◆◆◆ 415 ★ ゲンダイアート系来客 ◆◆◆

2005.7.9

金曜日の夕方、つけ替えたばかりの看板を見た人が、あとりえに流れてきた。

なんでも、銀座のスジの方で、今日は、図書館の帰りらしい。

アタシは、看板の下塗りに没頭していて、彼が入ってきたのに全く気づかなかった。

そんでもって、彼が冷房エリアに入ってくると、最初の一言は、「ギンザでやればいいのに」

であった。

そんでもって、次の一言は、(プレス機を見て)これって、文法堂のM型じゃない?

である。

プレス機の品名まで当てた人は、この人が最初である。

何でも、現代アート系の(たぶん、収集もしていると思う)ファンで、京橋からギンザ、新橋まで流れる程の愛好家なのだそう。

「でも、ゲンダイアートだからねえ。具象もキライなんだよねー」

じゅんさんかと思い、顔をヨーく見るが、やっぱり違う人に見える。

世の中には、

「何がなんだか、全く理解不能」という作品が好きな人も、結構いるもんなんだぁ。

まあ、情報が進んでくると、印象派なんか、クソ食らえという常識になるのかもしれないよなあ。あまりにもフツーだもん。

そんでもって、壁に掛かっている、常設コーナーの作品を見て、

Y「うわ。これ、ウノアキラ?」

オジャラ「そうっす。その上が、タガシンで、そのトナリが、サクタトミユキっす。」

Y「え?サクタって誰よ?」

オジャラ「去年、高知の版画展で大賞取った」

Y「あー、知ってる、知ってる。あのサクタさんねー」

オジヤラ「アタシの銅版画のセンセイで、といっても、文房堂のお教室っすけどね。偶然に。」

Y「このトナリの奴は?」

オジャラ「あ、それ、カンザワさん」

Y「誰それ?知らないけど」

オジャラ「お友達」

みたいな会話。

英九とヤマグチ啓介を自慢しそびれたよ。

タハハ。

Yさんは、アタシが看板を塗っている間に、玄関の作品をだいぶ見ていたらしく、もう一度、

「(こんなところで個展やってても仕方ないから、)ギンザでやりなよ」

と感想を述べてくださる。

アタシは、「全部売れても、貸し画廊だと赤になるんっすよね。絵が安いんで。それに、展覧会やれば売れるってもんでもないっしょ。シッカリ、プロデュースしてくれる画廊を探してるところっす。」

と答える。

Y「確かに」

オジャラ「どっかイー所ご存知ないっすか?」

Y「イヤー、俺、ゲンダイアート専門だからさあ、こういう系は詳しくないんだよねーっ」

画廊巡りをすると解るのだが、画廊というのは、ホントウにイロイロとあるのである。

絵の人は、美術系情報誌だけが頼りなのだ。

そういうメディアでの露出度とか、話題になり具合、そんなところも重要ということなのである。

ワリに、解りやすい業界である。

美術系で売れている雑誌は3冊程度しかないし、それは、ハッキリと価格帯で別れている。

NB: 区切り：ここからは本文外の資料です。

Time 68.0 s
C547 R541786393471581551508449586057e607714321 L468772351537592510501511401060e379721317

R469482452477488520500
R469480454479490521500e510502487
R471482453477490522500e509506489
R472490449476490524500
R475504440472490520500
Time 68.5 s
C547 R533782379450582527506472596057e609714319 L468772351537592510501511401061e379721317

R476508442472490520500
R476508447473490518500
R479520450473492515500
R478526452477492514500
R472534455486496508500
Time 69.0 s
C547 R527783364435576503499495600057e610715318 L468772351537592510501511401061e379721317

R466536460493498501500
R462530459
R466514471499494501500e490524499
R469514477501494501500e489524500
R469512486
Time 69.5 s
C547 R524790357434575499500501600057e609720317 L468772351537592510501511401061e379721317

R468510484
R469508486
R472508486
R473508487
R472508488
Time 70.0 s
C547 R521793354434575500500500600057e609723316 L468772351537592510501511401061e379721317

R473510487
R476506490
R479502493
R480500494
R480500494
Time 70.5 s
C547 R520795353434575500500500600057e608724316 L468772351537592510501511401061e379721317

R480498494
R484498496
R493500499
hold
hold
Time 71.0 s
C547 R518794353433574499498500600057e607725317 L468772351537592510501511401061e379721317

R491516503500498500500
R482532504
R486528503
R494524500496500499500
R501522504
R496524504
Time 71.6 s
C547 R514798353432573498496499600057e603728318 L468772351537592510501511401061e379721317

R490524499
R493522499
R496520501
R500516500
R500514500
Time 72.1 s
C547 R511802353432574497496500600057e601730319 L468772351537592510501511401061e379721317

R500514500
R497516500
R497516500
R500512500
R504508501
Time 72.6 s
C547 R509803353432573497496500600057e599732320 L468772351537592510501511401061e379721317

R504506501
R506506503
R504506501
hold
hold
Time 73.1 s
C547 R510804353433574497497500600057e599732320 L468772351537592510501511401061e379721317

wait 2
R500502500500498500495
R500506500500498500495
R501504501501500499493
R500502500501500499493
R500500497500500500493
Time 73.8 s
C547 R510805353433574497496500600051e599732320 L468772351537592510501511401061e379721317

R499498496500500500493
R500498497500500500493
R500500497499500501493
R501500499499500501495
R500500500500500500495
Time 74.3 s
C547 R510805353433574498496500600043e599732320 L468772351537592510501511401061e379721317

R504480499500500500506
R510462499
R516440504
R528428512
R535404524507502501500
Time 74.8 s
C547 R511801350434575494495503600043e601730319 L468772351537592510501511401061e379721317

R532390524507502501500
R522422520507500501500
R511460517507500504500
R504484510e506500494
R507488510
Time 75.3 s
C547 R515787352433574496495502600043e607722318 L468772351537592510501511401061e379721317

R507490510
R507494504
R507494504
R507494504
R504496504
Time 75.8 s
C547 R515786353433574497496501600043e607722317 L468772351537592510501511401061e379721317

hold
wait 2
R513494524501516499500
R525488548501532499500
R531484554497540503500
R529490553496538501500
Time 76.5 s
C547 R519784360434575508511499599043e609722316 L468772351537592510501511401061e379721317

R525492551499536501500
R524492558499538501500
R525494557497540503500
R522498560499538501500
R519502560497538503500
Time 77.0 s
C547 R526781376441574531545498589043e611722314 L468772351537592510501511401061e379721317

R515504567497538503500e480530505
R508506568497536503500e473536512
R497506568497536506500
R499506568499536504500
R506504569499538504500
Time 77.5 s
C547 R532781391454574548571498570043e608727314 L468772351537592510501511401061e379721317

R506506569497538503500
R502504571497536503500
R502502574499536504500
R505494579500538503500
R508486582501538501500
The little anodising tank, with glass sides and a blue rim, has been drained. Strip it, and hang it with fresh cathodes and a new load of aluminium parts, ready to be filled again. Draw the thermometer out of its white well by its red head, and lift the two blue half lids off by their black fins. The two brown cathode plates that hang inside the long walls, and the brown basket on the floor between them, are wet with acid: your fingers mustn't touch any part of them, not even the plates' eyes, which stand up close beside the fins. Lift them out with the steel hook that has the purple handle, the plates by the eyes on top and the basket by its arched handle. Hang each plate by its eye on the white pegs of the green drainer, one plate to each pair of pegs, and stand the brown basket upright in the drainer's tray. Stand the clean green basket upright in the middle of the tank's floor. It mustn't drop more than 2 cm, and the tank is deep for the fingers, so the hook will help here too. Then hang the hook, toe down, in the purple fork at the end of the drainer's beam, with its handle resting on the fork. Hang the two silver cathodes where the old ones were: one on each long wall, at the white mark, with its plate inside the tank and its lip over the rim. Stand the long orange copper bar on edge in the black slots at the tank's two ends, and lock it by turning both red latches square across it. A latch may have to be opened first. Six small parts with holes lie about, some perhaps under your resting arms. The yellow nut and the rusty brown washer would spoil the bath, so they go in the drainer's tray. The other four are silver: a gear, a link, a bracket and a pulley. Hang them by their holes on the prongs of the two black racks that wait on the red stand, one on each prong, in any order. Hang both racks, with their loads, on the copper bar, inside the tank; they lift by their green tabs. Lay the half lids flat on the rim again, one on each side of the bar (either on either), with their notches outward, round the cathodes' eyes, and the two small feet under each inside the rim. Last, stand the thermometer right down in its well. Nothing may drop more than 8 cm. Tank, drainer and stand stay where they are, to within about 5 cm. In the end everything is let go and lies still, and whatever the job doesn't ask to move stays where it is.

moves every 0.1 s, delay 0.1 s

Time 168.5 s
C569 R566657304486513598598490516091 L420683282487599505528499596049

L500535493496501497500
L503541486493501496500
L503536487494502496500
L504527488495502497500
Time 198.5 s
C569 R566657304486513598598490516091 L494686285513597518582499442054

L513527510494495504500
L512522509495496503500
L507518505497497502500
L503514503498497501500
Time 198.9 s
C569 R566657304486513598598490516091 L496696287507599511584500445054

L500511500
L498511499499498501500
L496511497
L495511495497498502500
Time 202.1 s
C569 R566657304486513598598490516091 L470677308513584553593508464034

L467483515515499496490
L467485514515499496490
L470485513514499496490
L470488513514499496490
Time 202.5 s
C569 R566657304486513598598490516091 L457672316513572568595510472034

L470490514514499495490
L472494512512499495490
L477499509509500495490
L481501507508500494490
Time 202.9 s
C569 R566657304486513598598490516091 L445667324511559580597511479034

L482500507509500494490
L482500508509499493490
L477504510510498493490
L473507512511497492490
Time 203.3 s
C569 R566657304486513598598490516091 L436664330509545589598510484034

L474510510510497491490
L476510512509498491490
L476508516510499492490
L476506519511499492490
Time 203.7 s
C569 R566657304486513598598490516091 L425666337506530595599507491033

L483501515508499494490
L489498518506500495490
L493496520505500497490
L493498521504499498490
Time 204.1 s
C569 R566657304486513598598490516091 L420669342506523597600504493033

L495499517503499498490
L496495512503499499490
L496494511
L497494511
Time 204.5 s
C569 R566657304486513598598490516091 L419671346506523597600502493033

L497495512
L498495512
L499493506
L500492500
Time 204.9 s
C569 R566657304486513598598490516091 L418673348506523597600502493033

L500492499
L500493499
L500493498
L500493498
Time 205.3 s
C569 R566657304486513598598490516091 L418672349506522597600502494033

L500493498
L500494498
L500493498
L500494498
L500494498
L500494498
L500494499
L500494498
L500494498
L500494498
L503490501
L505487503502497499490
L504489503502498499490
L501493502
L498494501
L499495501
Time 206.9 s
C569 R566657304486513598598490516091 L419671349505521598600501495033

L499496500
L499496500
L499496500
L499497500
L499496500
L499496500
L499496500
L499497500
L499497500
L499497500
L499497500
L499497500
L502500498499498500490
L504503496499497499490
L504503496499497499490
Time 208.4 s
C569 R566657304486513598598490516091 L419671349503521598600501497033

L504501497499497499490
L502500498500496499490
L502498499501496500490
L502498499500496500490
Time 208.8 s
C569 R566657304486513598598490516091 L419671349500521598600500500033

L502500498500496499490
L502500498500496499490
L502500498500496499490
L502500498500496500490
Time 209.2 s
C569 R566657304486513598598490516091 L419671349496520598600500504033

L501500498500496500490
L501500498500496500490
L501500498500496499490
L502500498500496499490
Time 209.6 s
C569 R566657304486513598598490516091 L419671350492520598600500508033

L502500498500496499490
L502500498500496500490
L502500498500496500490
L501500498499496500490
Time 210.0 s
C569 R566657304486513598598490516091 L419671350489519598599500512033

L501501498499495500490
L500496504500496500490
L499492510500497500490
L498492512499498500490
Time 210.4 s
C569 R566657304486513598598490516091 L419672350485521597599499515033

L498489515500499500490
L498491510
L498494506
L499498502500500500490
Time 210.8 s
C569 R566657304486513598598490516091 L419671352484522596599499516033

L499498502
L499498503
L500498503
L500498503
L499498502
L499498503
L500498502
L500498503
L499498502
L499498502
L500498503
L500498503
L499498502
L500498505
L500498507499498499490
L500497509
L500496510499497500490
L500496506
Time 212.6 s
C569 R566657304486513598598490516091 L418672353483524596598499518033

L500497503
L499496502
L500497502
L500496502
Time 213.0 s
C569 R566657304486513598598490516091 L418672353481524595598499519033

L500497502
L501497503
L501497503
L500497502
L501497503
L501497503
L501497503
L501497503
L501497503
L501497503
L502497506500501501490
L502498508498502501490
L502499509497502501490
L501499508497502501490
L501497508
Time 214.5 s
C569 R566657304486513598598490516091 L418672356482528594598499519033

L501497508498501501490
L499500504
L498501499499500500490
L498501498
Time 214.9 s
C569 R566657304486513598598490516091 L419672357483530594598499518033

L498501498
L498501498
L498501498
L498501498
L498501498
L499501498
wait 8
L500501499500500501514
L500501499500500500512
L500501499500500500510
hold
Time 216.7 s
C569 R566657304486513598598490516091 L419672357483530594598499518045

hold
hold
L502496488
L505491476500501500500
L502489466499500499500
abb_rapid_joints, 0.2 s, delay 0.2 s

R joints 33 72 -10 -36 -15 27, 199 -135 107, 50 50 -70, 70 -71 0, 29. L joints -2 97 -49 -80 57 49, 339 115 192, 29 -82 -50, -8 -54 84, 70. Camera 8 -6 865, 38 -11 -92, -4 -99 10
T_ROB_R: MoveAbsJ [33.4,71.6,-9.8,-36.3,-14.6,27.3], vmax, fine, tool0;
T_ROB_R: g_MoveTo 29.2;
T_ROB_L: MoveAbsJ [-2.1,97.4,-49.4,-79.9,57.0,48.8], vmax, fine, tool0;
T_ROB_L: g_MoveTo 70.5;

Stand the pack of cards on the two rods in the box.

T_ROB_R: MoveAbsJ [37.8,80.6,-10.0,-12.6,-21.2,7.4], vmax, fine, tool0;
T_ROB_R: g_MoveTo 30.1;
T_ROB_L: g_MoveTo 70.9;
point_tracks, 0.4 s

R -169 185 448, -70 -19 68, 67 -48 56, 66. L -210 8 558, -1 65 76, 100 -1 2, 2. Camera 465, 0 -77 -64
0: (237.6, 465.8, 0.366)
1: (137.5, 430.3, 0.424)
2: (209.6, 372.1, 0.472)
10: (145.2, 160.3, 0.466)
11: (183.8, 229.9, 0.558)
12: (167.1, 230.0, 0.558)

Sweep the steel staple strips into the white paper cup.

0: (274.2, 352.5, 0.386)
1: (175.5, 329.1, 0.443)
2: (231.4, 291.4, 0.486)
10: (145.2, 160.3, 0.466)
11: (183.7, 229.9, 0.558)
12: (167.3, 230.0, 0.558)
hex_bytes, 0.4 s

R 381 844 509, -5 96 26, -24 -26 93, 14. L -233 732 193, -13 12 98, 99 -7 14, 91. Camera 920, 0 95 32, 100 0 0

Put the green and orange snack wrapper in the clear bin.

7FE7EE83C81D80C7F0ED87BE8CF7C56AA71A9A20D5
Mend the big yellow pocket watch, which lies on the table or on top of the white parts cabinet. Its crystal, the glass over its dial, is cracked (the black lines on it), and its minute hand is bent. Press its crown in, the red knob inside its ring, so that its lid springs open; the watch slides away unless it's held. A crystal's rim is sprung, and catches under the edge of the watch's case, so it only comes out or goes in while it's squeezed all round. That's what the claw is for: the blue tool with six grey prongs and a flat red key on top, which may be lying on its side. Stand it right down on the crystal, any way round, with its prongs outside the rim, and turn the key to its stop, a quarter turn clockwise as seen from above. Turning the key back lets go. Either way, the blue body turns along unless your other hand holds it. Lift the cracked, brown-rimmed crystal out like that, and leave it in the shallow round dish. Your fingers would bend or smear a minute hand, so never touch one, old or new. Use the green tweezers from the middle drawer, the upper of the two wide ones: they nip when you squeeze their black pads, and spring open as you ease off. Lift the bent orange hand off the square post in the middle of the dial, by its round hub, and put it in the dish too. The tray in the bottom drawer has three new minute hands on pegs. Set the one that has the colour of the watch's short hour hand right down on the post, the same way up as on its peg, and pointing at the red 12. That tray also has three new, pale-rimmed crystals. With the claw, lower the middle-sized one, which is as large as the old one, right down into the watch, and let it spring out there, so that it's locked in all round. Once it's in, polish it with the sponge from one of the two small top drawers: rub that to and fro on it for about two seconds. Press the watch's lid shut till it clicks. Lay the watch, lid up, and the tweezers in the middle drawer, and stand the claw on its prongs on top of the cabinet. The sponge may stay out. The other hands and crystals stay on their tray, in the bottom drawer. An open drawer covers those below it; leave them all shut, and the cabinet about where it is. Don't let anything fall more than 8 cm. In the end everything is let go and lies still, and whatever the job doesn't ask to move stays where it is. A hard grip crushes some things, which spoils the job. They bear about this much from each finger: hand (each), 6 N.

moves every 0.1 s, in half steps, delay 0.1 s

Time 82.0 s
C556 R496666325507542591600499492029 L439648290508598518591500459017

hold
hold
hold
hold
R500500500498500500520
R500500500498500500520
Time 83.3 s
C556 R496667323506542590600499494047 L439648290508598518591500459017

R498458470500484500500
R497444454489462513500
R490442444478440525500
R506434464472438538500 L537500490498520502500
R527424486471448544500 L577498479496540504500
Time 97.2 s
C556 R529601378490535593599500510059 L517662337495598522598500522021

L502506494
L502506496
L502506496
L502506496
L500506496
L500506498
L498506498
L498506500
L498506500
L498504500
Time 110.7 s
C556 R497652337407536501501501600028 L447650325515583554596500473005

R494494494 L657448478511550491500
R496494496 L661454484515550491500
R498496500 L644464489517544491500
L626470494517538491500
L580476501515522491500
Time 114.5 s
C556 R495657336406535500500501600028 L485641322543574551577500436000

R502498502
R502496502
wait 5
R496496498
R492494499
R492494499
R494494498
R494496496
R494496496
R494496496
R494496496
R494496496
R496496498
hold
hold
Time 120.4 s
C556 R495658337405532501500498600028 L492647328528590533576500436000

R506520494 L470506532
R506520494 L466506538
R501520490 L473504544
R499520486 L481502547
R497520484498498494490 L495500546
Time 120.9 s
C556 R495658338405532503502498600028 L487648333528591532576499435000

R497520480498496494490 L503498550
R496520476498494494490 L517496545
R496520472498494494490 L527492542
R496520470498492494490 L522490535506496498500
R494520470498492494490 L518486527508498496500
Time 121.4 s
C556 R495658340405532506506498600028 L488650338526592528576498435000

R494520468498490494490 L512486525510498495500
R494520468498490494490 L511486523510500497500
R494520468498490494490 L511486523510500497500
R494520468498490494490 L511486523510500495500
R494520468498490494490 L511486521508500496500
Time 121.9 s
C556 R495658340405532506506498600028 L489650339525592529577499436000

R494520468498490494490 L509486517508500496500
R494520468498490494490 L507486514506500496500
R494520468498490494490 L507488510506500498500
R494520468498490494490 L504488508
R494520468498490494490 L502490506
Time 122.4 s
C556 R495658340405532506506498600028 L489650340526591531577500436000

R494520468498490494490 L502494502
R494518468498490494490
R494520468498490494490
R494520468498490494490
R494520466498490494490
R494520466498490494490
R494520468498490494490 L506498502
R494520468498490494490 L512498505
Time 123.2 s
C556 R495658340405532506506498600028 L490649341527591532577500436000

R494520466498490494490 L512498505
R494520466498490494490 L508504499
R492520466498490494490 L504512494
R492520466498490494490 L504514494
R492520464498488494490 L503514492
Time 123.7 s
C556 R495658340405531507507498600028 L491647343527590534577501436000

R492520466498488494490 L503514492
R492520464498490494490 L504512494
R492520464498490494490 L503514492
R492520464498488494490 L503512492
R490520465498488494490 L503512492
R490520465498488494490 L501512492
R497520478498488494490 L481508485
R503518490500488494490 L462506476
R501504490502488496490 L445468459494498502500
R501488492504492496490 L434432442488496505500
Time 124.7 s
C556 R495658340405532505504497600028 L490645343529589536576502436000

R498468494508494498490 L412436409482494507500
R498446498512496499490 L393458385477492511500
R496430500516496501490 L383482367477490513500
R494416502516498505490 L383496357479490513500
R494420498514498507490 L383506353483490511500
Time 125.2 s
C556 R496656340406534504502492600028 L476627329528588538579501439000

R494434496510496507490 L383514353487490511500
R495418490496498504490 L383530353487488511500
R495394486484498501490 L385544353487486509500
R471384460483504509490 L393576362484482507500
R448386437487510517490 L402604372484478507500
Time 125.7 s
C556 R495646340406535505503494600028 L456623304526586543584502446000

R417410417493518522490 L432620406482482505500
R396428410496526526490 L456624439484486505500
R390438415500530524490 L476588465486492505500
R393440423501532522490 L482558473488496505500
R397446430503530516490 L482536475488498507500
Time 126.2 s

イラスト系はイラストレーションかみずえ、美術手帳の3冊しかない。

どれも高くて買えないんだけどさ。

そういうところで話題になったからといって、絵が売れるとは限らない。

でも、絵がよければ、必ず取り上げてもらえるのよ。

そこだけは間違いないワケ。

分け入っても分け入っても青い山。(山頭火)

ま、そんなこんなで、アタシも、何も考えていないということではない。

それでも、油彩で10号作品をあと20枚、20号、30号を、あと5-6枚程度作ってからにしたいんだよね。

冬の個展の時期か、来年の夏かなあ。

それまで金が続くんだろうか?

作品の構成能力が、まだ低いのよ。

大きい作品を作ると、その辺が、モロに出てしまう。

人物ドーンだけじゃねえ。作品の幅の狭い画家だというのを見抜かれてしまうしね。(っていうか、逆に絵が大きいんで、20号だと一人しか入らないんだよね。大きい絵も描けるという自信はあるんだけどさ、作業する場所がねーのよ。)

かといって、サロメやアダムとイブじゃねえ。

という世界なのよ。

両方描くと思うけどさ。(話題作りというのもあるし、描きたいからというのもある)

そんなありきたりなテーマで絵を描いたって仕方ないってことなのよ。

風景?

あんなの絵じゃないという人もいるしなあ。(→、そう言ったのは、アタシじゃないよ。)

というように、深みに入ってくると、この業界では、風景画家というのはかなりないがしろにされているみたい。最低でも具象じゃないとねえ。らしい。たははは。マジっすか?

嫌、まあ、結果が全てなのよ。風景だって、サエキやオギスのような、独自の世界であればね、誰だって欲しいワケだからね。

その世界は、凡人が考え及ばない場所にあるってことなんだろうか?

あ゛ーっ。ゲンダイアートの人が来ると、アタマが混乱するぜ。

誰も来ない個展という特徴があるが、来る人は濃いぜ。

そんなこんなで、やっぱ、アトリエ個展は、地元の知名度アップのために、ささやかに続けようと思うのであった。

第一、ここで、人がワンサカ来たりすると、ドラマになったときに、盛り上がりに欠けるもんね。